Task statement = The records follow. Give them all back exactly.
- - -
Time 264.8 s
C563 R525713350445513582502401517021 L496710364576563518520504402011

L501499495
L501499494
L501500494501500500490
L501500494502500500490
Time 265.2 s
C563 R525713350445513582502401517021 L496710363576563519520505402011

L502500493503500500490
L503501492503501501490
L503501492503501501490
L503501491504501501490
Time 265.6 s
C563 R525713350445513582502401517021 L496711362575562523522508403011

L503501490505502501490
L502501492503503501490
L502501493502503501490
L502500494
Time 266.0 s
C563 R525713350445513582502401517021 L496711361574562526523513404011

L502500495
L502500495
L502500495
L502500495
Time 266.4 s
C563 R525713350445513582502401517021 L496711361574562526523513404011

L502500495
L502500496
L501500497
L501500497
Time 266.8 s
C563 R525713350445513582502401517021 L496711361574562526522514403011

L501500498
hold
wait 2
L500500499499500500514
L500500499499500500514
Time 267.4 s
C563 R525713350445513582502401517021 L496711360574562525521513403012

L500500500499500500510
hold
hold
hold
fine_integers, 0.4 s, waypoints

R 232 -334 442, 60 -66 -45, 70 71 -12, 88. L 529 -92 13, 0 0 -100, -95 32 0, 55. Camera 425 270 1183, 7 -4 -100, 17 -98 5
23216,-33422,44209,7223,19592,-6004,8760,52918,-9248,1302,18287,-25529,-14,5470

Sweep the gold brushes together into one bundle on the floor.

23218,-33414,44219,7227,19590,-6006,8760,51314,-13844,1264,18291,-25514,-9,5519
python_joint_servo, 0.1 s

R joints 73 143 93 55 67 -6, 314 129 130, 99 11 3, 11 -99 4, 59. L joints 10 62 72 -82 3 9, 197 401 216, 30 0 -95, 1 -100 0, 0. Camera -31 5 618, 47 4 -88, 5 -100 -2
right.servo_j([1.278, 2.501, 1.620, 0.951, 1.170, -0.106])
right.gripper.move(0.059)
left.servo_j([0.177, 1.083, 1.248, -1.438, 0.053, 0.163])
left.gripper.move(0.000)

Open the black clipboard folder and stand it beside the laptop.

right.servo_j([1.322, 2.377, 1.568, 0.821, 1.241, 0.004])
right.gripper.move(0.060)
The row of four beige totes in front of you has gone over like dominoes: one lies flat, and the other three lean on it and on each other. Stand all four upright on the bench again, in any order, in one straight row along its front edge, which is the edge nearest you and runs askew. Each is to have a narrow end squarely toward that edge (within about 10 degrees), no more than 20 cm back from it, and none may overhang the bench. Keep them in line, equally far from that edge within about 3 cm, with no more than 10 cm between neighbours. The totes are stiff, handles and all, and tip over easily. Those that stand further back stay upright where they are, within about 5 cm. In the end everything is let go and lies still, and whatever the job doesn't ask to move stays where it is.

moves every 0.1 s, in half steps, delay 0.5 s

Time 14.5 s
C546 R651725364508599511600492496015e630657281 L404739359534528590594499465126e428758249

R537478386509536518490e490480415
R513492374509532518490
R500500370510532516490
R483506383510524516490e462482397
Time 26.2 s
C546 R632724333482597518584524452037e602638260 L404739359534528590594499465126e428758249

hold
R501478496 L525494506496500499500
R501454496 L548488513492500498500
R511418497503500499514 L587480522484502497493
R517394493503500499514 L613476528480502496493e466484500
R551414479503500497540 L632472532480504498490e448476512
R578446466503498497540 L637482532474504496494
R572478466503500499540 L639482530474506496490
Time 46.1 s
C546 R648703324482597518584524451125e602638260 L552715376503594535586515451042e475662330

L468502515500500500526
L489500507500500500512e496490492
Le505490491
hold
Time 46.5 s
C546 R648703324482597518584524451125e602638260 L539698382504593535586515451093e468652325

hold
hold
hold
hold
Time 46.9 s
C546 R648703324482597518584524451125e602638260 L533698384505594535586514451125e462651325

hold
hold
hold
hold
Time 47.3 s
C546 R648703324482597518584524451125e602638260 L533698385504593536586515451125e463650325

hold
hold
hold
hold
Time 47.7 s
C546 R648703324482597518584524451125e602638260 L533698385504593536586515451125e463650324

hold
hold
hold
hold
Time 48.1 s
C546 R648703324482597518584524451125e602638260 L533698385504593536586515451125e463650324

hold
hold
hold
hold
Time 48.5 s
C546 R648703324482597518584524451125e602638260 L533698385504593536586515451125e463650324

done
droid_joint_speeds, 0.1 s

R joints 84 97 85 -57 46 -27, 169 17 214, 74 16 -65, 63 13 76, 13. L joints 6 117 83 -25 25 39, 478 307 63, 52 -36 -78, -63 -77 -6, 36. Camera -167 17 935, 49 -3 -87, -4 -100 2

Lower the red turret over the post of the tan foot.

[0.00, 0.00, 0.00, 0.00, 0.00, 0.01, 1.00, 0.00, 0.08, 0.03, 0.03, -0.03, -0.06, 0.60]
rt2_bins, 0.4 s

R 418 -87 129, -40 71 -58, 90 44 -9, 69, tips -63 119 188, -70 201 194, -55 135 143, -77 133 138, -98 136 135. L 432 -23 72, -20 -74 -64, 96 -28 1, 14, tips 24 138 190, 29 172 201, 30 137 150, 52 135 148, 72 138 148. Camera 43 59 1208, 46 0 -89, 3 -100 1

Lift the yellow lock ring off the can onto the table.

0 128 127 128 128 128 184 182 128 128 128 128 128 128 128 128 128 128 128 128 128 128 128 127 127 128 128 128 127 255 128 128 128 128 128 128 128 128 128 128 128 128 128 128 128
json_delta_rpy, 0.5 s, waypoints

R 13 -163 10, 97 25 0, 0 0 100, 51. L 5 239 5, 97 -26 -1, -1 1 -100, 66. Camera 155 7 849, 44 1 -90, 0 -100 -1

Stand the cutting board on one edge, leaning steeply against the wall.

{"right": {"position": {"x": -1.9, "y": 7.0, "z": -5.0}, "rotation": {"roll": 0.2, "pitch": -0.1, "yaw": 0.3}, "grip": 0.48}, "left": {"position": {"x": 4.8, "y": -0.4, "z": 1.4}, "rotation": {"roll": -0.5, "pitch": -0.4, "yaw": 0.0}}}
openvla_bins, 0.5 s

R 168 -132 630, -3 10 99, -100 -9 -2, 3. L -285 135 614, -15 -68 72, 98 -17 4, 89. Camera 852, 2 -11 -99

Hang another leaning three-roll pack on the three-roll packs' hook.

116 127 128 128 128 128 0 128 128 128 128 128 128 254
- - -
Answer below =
Time 264.8 s
C563 R525713350445513582502401517021 L496710364576563518520504402011

L501499495
L501499494
L501500494501500500490
L501500494502500500490
Time 265.2 s
C563 R525713350445513582502401517021 L496710363576563519520505402011

L502500493503500500490
L503501492503501501490
L503501492503501501490
L503501491504501501490
Time 265.6 s
C563 R525713350445513582502401517021 L496711362575562523522508403011

L503501490505502501490
L502501492503503501490
L502501493502503501490
L502500494
Time 266.0 s
C563 R525713350445513582502401517021 L496711361574562526523513404011

L502500495
L502500495
L502500495
L502500495
Time 266.4 s
C563 R525713350445513582502401517021 L496711361574562526523513404011

L502500495
L502500496
L501500497
L501500497
Time 266.8 s
C563 R525713350445513582502401517021 L496711361574562526522514403011

L501500498
hold
wait 2
L500500499499500500514
L500500499499500500514
Time 267.4 s
C563 R525713350445513582502401517021 L496711360574562525521513403012

L500500500499500500510
hold
hold
hold
fine_integers, 0.4 s, waypoints

R 232 -334 442, 60 -66 -45, 70 71 -12, 88. L 529 -92 13, 0 0 -100, -95 32 0, 55. Camera 425 270 1183, 7 -4 -100, 17 -98 5
23216,-33422,44209,7223,19592,-6004,8760,52918,-9248,1302,18287,-25529,-14,5470

Sweep the gold brushes together into one bundle on the floor.

23218,-33414,44219,7227,19590,-6006,8760,51314,-13844,1264,18291,-25514,-9,5519
python_joint_servo, 0.1 s

R joints 73 143 93 55 67 -6, 314 129 130, 99 11 3, 11 -99 4, 59. L joints 10 62 72 -82 3 9, 197 401 216, 30 0 -95, 1 -100 0, 0. Camera -31 5 618, 47 4 -88, 5 -100 -2
right.servo_j([1.278, 2.501, 1.620, 0.951, 1.170, -0.106])
right.gripper.move(0.059)
left.servo_j([0.177, 1.083, 1.248, -1.438, 0.053, 0.163])
left.gripper.move(0.000)

Open the black clipboard folder and stand it beside the laptop.

right.servo_j([1.322, 2.377, 1.568, 0.821, 1.241, 0.004])
right.gripper.move(0.060)
The row of four beige totes in front of you has gone over like dominoes: one lies flat, and the other three lean on it and on each other. Stand all four upright on the bench again, in any order, in one straight row along its front edge, which is the edge nearest you and runs askew. Each is to have a narrow end squarely toward that edge (within about 10 degrees), no more than 20 cm back from it, and none may overhang the bench. Keep them in line, equally far from that edge within about 3 cm, with no more than 10 cm between neighbours. The totes are stiff, handles and all, and tip over easily. Those that stand further back stay upright where they are, within about 5 cm. In the end everything is let go and lies still, and whatever the job doesn't ask to move stays where it is.

moves every 0.1 s, in half steps, delay 0.5 s

Time 14.5 s
C546 R651725364508599511600492496015e630657281 L404739359534528590594499465126e428758249

R537478386509536518490e490480415
R513492374509532518490
R500500370510532516490
R483506383510524516490e462482397
Time 26.2 s
C546 R632724333482597518584524452037e602638260 L404739359534528590594499465126e428758249

hold
R501478496 L525494506496500499500
R501454496 L548488513492500498500
R511418497503500499514 L587480522484502497493
R517394493503500499514 L613476528480502496493e466484500
R551414479503500497540 L632472532480504498490e448476512
R578446466503498497540 L637482532474504496494
R572478466503500499540 L639482530474506496490
Time 46.1 s
C546 R648703324482597518584524451125e602638260 L552715376503594535586515451042e475662330

L468502515500500500526
L489500507500500500512e496490492
Le505490491
hold
Time 46.5 s
C546 R648703324482597518584524451125e602638260 L539698382504593535586515451093e468652325

hold
hold
hold
hold
Time 46.9 s
C546 R648703324482597518584524451125e602638260 L533698384505594535586514451125e462651325

hold
hold
hold
hold
Time 47.3 s
C546 R648703324482597518584524451125e602638260 L533698385504593536586515451125e463650325

hold
hold
hold
hold
Time 47.7 s
C546 R648703324482597518584524451125e602638260 L533698385504593536586515451125e463650324

hold
hold
hold
hold
Time 48.1 s
C546 R648703324482597518584524451125e602638260 L533698385504593536586515451125e463650324

hold
hold
hold
hold
Time 48.5 s
C546 R648703324482597518584524451125e602638260 L533698385504593536586515451125e463650324

done
droid_joint_speeds, 0.1 s

R joints 84 97 85 -57 46 -27, 169 17 214, 74 16 -65, 63 13 76, 13. L joints 6 117 83 -25 25 39, 478 307 63, 52 -36 -78, -63 -77 -6, 36. Camera -167 17 935, 49 -3 -87, -4 -100 2

Lower the red turret over the post of the tan foot.

[0.00, 0.00, 0.00, 0.00, 0.00, 0.01, 1.00, 0.00, 0.08, 0.03, 0.03, -0.03, -0.06, 0.60]
rt2_bins, 0.4 s

R 418 -87 129, -40 71 -58, 90 44 -9, 69, tips -63 119 188, -70 201 194, -55 135 143, -77 133 138, -98 136 135. L 432 -23 72, -20 -74 -64, 96 -28 1, 14, tips 24 138 190, 29 172 201, 30 137 150, 52 135 148, 72 138 148. Camera 43 59 1208, 46 0 -89, 3 -100 1

Lift the yellow lock ring off the can onto the table.

0 128 127 128 128 128 184 182 128 128 128 128 128 128 128 128 128 128 128 128 128 128 128 127 127 128 128 128 127 255 128 128 128 128 128 128 128 128 128 128 128 128 128 128 128
json_delta_rpy, 0.5 s, waypoints

R 13 -163 10, 97 25 0, 0 0 100, 51. L 5 239 5, 97 -26 -1, -1 1 -100, 66. Camera 155 7 849, 44 1 -90, 0 -100 -1

Stand the cutting board on one edge, leaning steeply against the wall.

{"right": {"position": {"x": -1.9, "y": 7.0, "z": -5.0}, "rotation": {"roll": 0.2, "pitch": -0.1, "yaw": 0.3}, "grip": 0.48}, "left": {"position": {"x": 4.8, "y": -0.4, "z": 1.4}, "rotation": {"roll": -0.5, "pitch": -0.4, "yaw": 0.0}}}
openvla_bins, 0.5 s

R 168 -132 630, -3 10 99, -100 -9 -2, 3. L -285 135 614, -15 -68 72, 98 -17 4, 89. Camera 852, 2 -11 -99

Hang another leaning three-roll pack on the three-roll packs' hook.

116 127 128 128 128 128 0 128 128 128 128 128 128 254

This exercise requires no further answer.